10 Ağustos 2012 Cuma

T.S.Spivet'in Seçme Eserleri - Reif Larsen

enteresan bir kitap t.s.spivet'in seçme eserleri.

enteresan çünkü çok sevdim ama hiç beğenmedim. ve şimdi de nasıl anlatsam, nereden başlasam diye kıvranmaktayım. en kolayını seçerek maddelendirme yoluna gidiyorum, hiçbir şekilde objektif yorum içermeyen, tamamen kendi zevkime dair fikirlerim aşağıda bilgilerinize sunulmaktadır efendim:



ben bu kitabı sevdim, çünkü:

- acıklı olmadığı sürece (?) çocukların gözünden dünyayı görmeyi, onların ağzından aktarılan hikayeleri okumayı seviyorum. burada tabii yazara çok büyük iş düşüyor: yazarın bir yetişkin olduğunu düşünürsek, çocuk gözüyle bakmayı hatırlayabilmek ve fazlasıyla büyümüş de küçülmüş tonuna dalmadan olayları aktarabilmek pek kolay bir iş değil. bunu layığıyla yapabildiğinde yazar, bir çocuğun naif ve insanı gülümseten (bazen de yüreğini sızlatan) heyecanıyla yazabildiğinde çok zevk alıyorum okuduğumdan. romanımızın kahramanı da bir çocuk. güzel bir çocuk: hem zeki hem de çok yetenekli. başına buyruk diye de yorumlanabilecek kadar kararlı. ama çocuk. hayalleri, hayal kırıklıkları, üzüntüleri, beklentileri çocuk beklentileri. sırf bu dahi hikayesini merakla takip etmeme yetti diyebilirim.

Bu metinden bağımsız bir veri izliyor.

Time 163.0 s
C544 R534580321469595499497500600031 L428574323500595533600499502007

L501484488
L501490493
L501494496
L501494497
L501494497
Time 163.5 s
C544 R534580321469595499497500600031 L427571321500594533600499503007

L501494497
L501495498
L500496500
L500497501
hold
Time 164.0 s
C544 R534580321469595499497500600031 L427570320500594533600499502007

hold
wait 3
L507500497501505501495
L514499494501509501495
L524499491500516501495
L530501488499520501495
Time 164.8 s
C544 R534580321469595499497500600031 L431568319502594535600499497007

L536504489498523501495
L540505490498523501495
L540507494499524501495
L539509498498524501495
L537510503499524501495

- farklı bir kitap almış oldum elime. baskı kalitesi yüksek ve alışılmış kitap formatının dışında. illüstrasyonlarla, çizelgelerle, taslak çizimlerle, haritalarla bezeli. sayfa kenarlarında bir çok açıklayıcı not içeriyor ve "roman"ın kendisi kadar o notlar da kendi başına anlam taşıyabiliyor. inceleyerek okumayı ve okudukları detayları görsel olarak da görmeyi sevebilecekler için değişik ve güzel bir deneyim olabilir.

- spivet biraderlerin hikayesi çok içime dokundu. hüzün okumayı sevmemekle birlikte etkileniyorum ve sanırım kolay kolay unutamıyorum. büyükanne spivet'in bilimkadını olma yolundaki hikayesi de hoşuma gitti, ah bir de yarım kalmasaydı..!

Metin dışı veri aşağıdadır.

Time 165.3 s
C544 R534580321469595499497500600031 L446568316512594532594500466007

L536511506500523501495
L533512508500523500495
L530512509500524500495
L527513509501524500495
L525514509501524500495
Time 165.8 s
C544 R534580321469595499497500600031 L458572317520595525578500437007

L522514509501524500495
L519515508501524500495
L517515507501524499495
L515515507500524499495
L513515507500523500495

gelelim madalyonun diğer yüzüne...  

ben bu kitabı beğenmedim, çünkü:

- roman okuyor olduğum fikrinden sıyrılamadım. bir romandaki olay örgüsünü gönlüme göre bulamadığım ve karmakarışık bir anlatının ortasına düştüğüm için de bocaladım. roman değil de bir başka bir şey okuduğumu düşünebilecek kadar rahatlayabilseydim, sanırım o zaman gerçekten tadını çıkartabilirdim kitabımızın ama olmadı, olamadı maalesef. bunun suçu aslında kitapta değil pek. benim fazla yoğun olduğum bir dönemde, işle ev arasında gidip gelirken okuma imkanım oldu sadece, bir de geceyarılarından sonraki saatlerde elime alabildim kitabımı ve bu nedenle de çok "keyifli" bir okuma deneyimi olamadı. aceleyle okuduğum kitaplardan zevk almam maalesef mümkün değil.

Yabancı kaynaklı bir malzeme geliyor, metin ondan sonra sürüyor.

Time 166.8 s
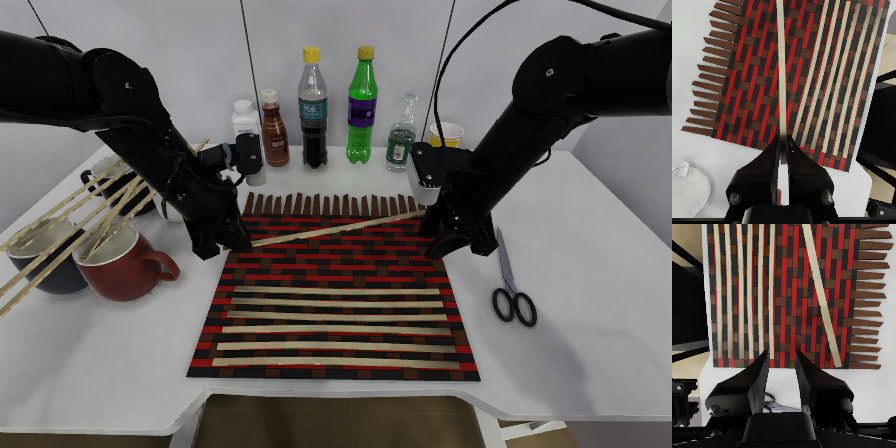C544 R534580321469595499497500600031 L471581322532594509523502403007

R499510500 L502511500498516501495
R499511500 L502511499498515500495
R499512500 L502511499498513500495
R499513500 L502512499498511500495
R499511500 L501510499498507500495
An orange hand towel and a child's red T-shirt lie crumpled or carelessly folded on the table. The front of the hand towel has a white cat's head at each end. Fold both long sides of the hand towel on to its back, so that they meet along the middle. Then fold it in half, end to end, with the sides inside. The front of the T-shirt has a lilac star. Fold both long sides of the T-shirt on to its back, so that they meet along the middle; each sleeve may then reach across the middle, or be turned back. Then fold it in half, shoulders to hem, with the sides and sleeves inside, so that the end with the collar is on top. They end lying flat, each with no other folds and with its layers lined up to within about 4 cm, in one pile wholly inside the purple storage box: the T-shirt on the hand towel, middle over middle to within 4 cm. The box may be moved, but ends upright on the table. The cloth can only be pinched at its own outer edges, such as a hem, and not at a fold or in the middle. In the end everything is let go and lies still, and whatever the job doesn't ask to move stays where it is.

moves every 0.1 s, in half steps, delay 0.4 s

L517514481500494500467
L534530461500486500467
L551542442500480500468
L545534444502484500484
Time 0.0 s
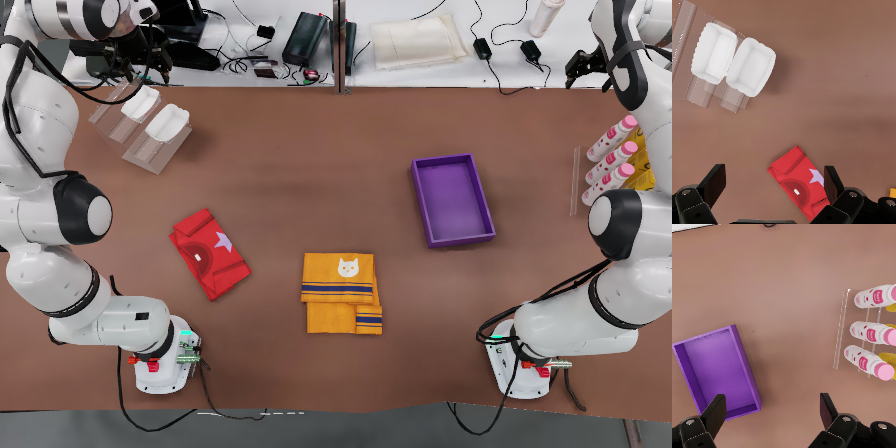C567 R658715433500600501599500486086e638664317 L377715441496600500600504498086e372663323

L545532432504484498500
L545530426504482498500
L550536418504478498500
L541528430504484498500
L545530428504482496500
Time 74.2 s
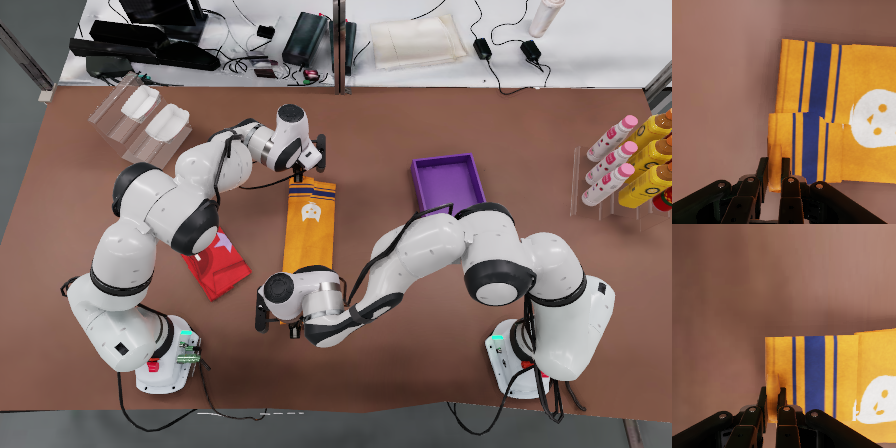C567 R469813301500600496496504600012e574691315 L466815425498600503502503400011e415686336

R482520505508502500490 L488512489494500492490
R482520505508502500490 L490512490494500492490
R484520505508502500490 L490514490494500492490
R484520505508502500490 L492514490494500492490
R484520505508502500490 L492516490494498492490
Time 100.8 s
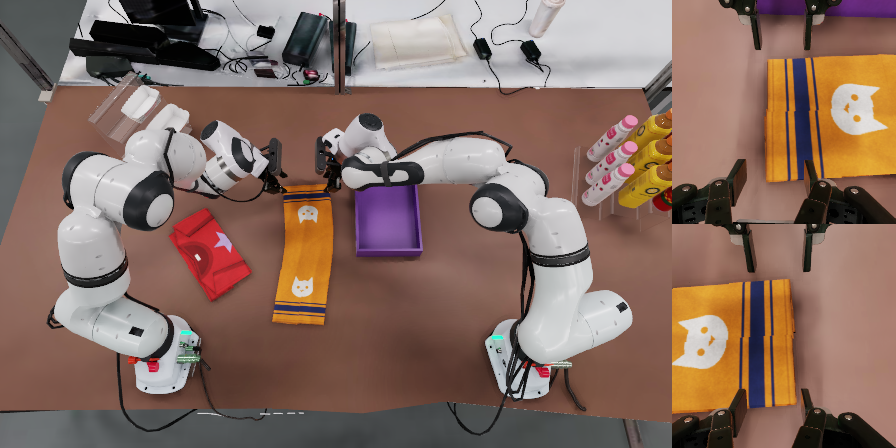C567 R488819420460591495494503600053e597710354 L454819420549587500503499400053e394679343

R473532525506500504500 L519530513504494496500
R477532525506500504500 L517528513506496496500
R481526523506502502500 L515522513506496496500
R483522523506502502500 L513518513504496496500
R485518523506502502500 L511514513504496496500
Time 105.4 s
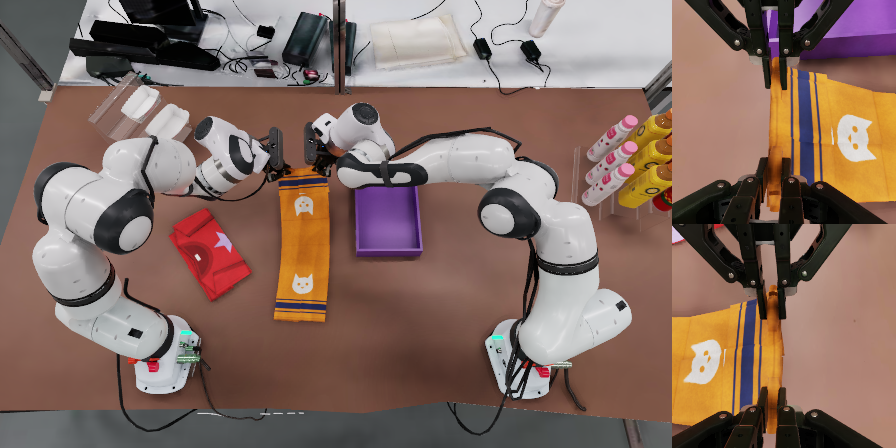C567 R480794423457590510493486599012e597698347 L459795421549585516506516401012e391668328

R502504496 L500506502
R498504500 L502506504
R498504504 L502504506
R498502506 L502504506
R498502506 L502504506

- yukarıda dediğim gibi, sabah ve akşamları yolda okuduğum için kitabı sürekli yanımda taşımam gerekti ki boyutları nedeniyle bu benim için zor oldu. kitabı sevmeme sebep olan farklılığı bu sefer büyük bir dezavantaj oldu ve böylesine "büyük" bir kitabı seçtiği için (hele bir de yanımda bilgisayar, dosyalar ve el çantası vs taşırken) erdem'in kulağını bolca çınlattım. belki de kitabı sabit bir yerde bırakıp da rahat rahat ve zamanla yarışmadan okusaydım çok daha farklı düşünürdüm, kim bilir? :)

- her ne kadar "fantastik öğeler içeren" bir kitap okuyor olduğumu aklımda tutsam da, hiçbir şekilde kafama yatmayan ve benim "aman işte oku gitsin, adam yazmış" diyerek üzerinde durmadığım kadar yazarın da "aman işte yaz gitsin, okuyan okur" diye düşünerek üzerinde durmadığını düşündüğüm kısımlar sonunda canımı sıktı. hani sanki yazarın asıl amacı bize eskiz yeteneğini göstermekmiş de yazdıkları ikinci planda, sadece bu fikri basabilmek için bir araçmış gibi geldi ve ben bir okur olarak bundan hafif çaplı bir rahatsızlık duydum. ama, dediğim gibi, adam yazmış ve biz de okumuş olduk.

- son olarak: emma'nın yarım kalan hikayesinin devamını okumak isterdim, ne güzel okuyorduk, pat diye kesiliverdi her şey! tamamıyla şımarıkça söyleyeceğim ki cidden gıcık oldum! :)

bu kitabı herhangi bir başkasına tavsiye eder miyim? emin değilim.
sevdim mi? evet.
beğenerek okudum mu? hayır.

hayat bazen çok karmaşık...



ille de ROMAN olsun! kitap kulübü için yazılmış bir yazıdır.